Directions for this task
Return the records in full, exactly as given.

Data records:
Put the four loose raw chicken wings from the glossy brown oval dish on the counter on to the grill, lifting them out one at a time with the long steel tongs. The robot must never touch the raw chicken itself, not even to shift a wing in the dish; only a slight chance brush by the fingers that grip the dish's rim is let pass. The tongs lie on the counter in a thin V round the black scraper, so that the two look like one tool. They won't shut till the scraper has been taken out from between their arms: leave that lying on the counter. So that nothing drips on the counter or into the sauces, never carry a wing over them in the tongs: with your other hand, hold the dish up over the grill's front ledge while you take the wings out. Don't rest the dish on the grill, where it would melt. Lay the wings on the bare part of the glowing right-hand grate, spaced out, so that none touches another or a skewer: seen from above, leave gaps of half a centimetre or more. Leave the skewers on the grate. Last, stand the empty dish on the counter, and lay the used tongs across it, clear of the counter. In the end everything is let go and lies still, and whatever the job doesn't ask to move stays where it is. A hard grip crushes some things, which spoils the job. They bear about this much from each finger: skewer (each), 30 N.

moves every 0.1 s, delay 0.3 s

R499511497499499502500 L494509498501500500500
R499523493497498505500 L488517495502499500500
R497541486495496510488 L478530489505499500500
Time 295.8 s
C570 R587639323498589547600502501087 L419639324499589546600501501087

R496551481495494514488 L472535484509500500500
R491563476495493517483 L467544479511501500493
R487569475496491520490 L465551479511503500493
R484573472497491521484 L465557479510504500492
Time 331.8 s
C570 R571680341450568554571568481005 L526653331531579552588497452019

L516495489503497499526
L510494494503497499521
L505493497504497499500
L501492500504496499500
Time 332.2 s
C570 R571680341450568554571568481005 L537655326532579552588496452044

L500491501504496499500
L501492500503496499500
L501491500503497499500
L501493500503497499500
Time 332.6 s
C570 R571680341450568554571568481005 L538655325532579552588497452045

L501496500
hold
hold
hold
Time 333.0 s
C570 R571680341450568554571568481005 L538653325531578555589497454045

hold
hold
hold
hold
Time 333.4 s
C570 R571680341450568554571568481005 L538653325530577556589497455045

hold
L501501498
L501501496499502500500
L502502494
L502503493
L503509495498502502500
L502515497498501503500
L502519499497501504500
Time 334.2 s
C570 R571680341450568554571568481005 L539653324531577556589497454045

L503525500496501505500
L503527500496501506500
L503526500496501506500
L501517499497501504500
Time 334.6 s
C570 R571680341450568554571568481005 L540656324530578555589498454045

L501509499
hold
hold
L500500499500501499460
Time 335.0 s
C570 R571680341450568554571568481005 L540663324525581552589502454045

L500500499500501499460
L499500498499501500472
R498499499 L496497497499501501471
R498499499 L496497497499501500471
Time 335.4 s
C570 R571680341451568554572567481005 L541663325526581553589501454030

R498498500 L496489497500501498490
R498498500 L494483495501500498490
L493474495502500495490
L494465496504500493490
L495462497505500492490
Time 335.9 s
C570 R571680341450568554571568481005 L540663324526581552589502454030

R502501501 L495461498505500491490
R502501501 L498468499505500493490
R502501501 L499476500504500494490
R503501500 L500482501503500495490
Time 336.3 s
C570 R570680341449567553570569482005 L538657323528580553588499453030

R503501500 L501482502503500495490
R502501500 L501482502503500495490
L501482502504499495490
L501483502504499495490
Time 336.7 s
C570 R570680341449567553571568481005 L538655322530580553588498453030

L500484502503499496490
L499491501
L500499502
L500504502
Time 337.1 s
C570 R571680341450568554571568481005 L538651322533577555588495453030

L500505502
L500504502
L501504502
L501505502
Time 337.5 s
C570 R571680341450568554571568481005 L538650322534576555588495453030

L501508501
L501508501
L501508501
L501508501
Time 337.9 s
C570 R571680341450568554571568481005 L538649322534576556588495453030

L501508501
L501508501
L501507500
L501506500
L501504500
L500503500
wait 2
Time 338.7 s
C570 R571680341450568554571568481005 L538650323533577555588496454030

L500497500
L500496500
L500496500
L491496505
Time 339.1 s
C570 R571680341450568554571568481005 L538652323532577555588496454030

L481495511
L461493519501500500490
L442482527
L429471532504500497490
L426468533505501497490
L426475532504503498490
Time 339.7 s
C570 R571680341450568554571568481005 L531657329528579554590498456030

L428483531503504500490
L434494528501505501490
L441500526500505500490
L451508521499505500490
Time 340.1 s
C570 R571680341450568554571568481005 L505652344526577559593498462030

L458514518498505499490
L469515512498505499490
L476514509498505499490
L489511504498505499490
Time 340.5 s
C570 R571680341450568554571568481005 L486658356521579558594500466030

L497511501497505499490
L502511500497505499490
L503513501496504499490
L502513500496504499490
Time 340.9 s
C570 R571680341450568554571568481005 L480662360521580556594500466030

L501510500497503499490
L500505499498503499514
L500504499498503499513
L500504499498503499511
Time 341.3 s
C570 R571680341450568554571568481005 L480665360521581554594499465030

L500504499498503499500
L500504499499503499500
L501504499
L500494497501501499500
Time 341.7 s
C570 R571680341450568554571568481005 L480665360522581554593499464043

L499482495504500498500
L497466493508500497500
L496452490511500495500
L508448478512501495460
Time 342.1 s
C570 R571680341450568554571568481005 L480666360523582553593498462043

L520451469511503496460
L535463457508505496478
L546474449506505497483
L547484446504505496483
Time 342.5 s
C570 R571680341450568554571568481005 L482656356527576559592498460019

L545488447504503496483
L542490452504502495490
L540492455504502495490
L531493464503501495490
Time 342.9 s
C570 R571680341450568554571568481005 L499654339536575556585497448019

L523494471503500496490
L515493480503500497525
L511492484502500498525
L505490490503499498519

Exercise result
Put the four loose raw chicken wings from the glossy brown oval dish on the counter on to the grill, lifting them out one at a time with the long steel tongs. The robot must never touch the raw chicken itself, not even to shift a wing in the dish; only a slight chance brush by the fingers that grip the dish's rim is let pass. The tongs lie on the counter in a thin V round the black scraper, so that the two look like one tool. They won't shut till the scraper has been taken out from between their arms: leave that lying on the counter. So that nothing drips on the counter or into the sauces, never carry a wing over them in the tongs: with your other hand, hold the dish up over the grill's front ledge while you take the wings out. Don't rest the dish on the grill, where it would melt. Lay the wings on the bare part of the glowing right-hand grate, spaced out, so that none touches another or a skewer: seen from above, leave gaps of half a centimetre or more. Leave the skewers on the grate. Last, stand the empty dish on the counter, and lay the used tongs across it, clear of the counter. In the end everything is let go and lies still, and whatever the job doesn't ask to move stays where it is. A hard grip crushes some things, which spoils the job. They bear about this much from each finger: skewer (each), 30 N.

moves every 0.1 s, delay 0.3 s

R499511497499499502500 L494509498501500500500
R499523493497498505500 L488517495502499500500
R497541486495496510488 L478530489505499500500
Time 295.8 s
C570 R587639323498589547600502501087 L419639324499589546600501501087

R496551481495494514488 L472535484509500500500
R491563476495493517483 L467544479511501500493
R487569475496491520490 L465551479511503500493
R484573472497491521484 L465557479510504500492
Time 331.8 s
C570 R571680341450568554571568481005 L526653331531579552588497452019

L516495489503497499526
L510494494503497499521
L505493497504497499500
L501492500504496499500
Time 332.2 s
C570 R571680341450568554571568481005 L537655326532579552588496452044

L500491501504496499500
L501492500503496499500
L501491500503497499500
L501493500503497499500
Time 332.6 s
C570 R571680341450568554571568481005 L538655325532579552588497452045

L501496500
hold
hold
hold
Time 333.0 s
C570 R571680341450568554571568481005 L538653325531578555589497454045

hold
hold
hold
hold
Time 333.4 s
C570 R571680341450568554571568481005 L538653325530577556589497455045

hold
L501501498
L501501496499502500500
L502502494
L502503493
L503509495498502502500
L502515497498501503500
L502519499497501504500
Time 334.2 s
C570 R571680341450568554571568481005 L539653324531577556589497454045

L503525500496501505500
L503527500496501506500
L503526500496501506500
L501517499497501504500
Time 334.6 s
C570 R571680341450568554571568481005 L540656324530578555589498454045

L501509499
hold
hold
L500500499500501499460
Time 335.0 s
C570 R571680341450568554571568481005 L540663324525581552589502454045

L500500499500501499460
L499500498499501500472
R498499499 L496497497499501501471
R498499499 L496497497499501500471
Time 335.4 s
C570 R571680341451568554572567481005 L541663325526581553589501454030

R498498500 L496489497500501498490
R498498500 L494483495501500498490
L493474495502500495490
L494465496504500493490
L495462497505500492490
Time 335.9 s
C570 R571680341450568554571568481005 L540663324526581552589502454030

R502501501 L495461498505500491490
R502501501 L498468499505500493490
R502501501 L499476500504500494490
R503501500 L500482501503500495490
Time 336.3 s
C570 R570680341449567553570569482005 L538657323528580553588499453030

R503501500 L501482502503500495490
R502501500 L501482502503500495490
L501482502504499495490
L501483502504499495490
Time 336.7 s
C570 R570680341449567553571568481005 L538655322530580553588498453030

L500484502503499496490
L499491501
L500499502
L500504502
Time 337.1 s
C570 R571680341450568554571568481005 L538651322533577555588495453030

L500505502
L500504502
L501504502
L501505502
Time 337.5 s
C570 R571680341450568554571568481005 L538650322534576555588495453030

L501508501
L501508501
L501508501
L501508501
Time 337.9 s
C570 R571680341450568554571568481005 L538649322534576556588495453030

L501508501
L501508501
L501507500
L501506500
L501504500
L500503500
wait 2
Time 338.7 s
C570 R571680341450568554571568481005 L538650323533577555588496454030

L500497500
L500496500
L500496500
L491496505
Time 339.1 s
C570 R571680341450568554571568481005 L538652323532577555588496454030

L481495511
L461493519501500500490
L442482527
L429471532504500497490
L426468533505501497490
L426475532504503498490
Time 339.7 s
C570 R571680341450568554571568481005 L531657329528579554590498456030

L428483531503504500490
L434494528501505501490
L441500526500505500490
L451508521499505500490
Time 340.1 s
C570 R571680341450568554571568481005 L505652344526577559593498462030

L458514518498505499490
L469515512498505499490
L476514509498505499490
L489511504498505499490
Time 340.5 s
C570 R571680341450568554571568481005 L486658356521579558594500466030

L497511501497505499490
L502511500497505499490
L503513501496504499490
L502513500496504499490
Time 340.9 s
C570 R571680341450568554571568481005 L480662360521580556594500466030

L501510500497503499490
L500505499498503499514
L500504499498503499513
L500504499498503499511
Time 341.3 s
C570 R571680341450568554571568481005 L480665360521581554594499465030

L500504499498503499500
L500504499499503499500
L501504499
L500494497501501499500
Time 341.7 s
C570 R571680341450568554571568481005 L480665360522581554593499464043

L499482495504500498500
L497466493508500497500
L496452490511500495500
L508448478512501495460
Time 342.1 s
C570 R571680341450568554571568481005 L480666360523582553593498462043

L520451469511503496460
L535463457508505496478
L546474449506505497483
L547484446504505496483
Time 342.5 s
C570 R571680341450568554571568481005 L482656356527576559592498460019

L545488447504503496483
L542490452504502495490
L540492455504502495490
L531493464503501495490
Time 342.9 s
C570 R571680341450568554571568481005 L499654339536575556585497448019

L523494471503500496490
L515493480503500497525
L511492484502500498525
L505490490503499498519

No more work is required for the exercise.